Русских женщин в Ляояне мало, а китайцы стараются держать своих по домам.
— Ую! Ую! — навстречу тащится арба, запряжённая двумя тощими волами, сбоку идёт погонщик в древней, сгнившей на теле рубахе.
— Ую-ую! — орёт на всю Ивановскую с хвостиком он.
На голове у погонщика широкополая соломенная шляпа, из-под которой торчит жидкая коса, смахивающая на тонкий крысиный хвост.
Внезапно Вэй Чанг замирает. Сердце охватывает спазм — что если он потерял след?
Уф, слава богу! Китаец стремительно кидается в один из переулков, замирает напротив «жральни», битком набитой его соплеменниками.
От моего рикши за версту несёт бобовым маслом и сто лет не мытым телом, но даже это густое амбре не в силах перебить ту вонь, что источает китайская «столовка».
Вэй Чанг подходит к нам, начинает говорить.
Сухоруков внимательно выслушивает его.
— Тот, кто нам нужен, находится здесь. Вэй Чангу пришлось славно поработать, чтобы его найти…
— Как ему это только удалось! Здесь жутко воняет! — восхищаюсь талантами следопыта.
Жандарм расплачивается с китайцем несколькими купюрами, тот стремительно исчезает.
На наше счастье «жральня» стоит отдельно от остальных и относительно невелика в размерах, даже нашему маленькому отряду по силам её окружить.
Оставляем одного из жандармов Сухорукова за старшего, а сами вместе с штабс-ротмистром и братьями Лукашиными идём к столовой. Гиляровский хочет идти за нами, но я прошу его остаться снаружи: вдруг Вержбицкий решит уйти от нас «огородами»?
Сначала заходим под навес, где за столиками кучкуются посетители заведения. Сразу оказываемся под пристальными злыми взглядами.
От них хочется поёжиться, но надо держать марку: стоит выказать слабину — считай, всё! Накинутся и разорвут на части.
У Ляояна богатая история на расправу с русскими. Не особо давно, всего четыре года назад, в июле 1900-го китайские боксёры казнили инженера путей сообщения Бориса Верховского, его голову отрубили и повесили в железной клетке у западных ворот.
Была и не менее кровавая расправа над другими его товарищами. Их тела были жестоко изуродованы и брошены гнить под палящими лучами солнца.
— Нас тут явно не любят, — замечаю я.
Сухоруков кивает.
— Это взаимно.
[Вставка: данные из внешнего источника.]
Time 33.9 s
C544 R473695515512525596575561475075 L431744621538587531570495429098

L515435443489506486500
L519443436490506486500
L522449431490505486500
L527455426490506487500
Я тоже не испытываю к ним большой симпатии.
Направляемся к дверям, проход преграждают сразу трое: немолодые, но физически крепкие мужчины.
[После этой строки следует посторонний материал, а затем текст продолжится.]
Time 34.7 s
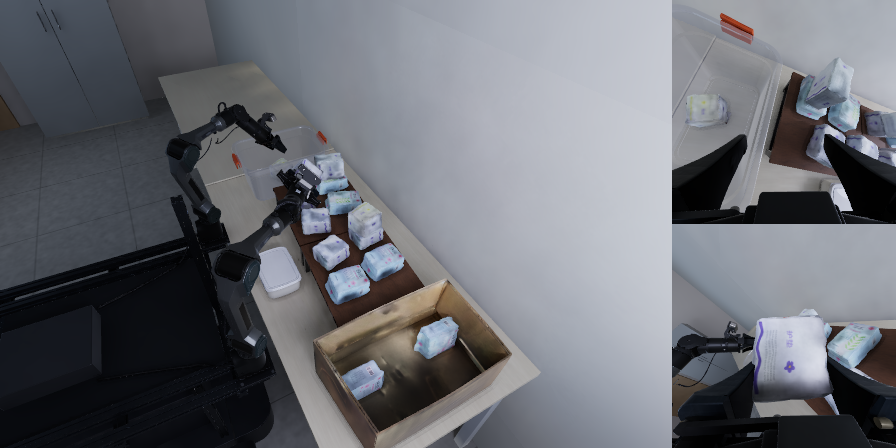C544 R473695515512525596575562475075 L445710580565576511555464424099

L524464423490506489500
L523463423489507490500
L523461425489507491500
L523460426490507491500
В руках у них появляются ножи.
— Чиво нада?
— Дай пройти! Не то пожалеешь! — хмурится жандарм.
Делает шаг в их сторону, но китайцы стоят стеной.
— Иди отсюда, лача[1]! Тибе несего тут делать!
— Сам ты демон! — зло щурится Сухоруков и, кажется, не так уж далёк от истины.
Мой амулет даёт о себе знать слабым жжением. Не могу понять, на кого он реагирует: на засевшего тут оборотня или на этих китайцев, а может на всех сразу.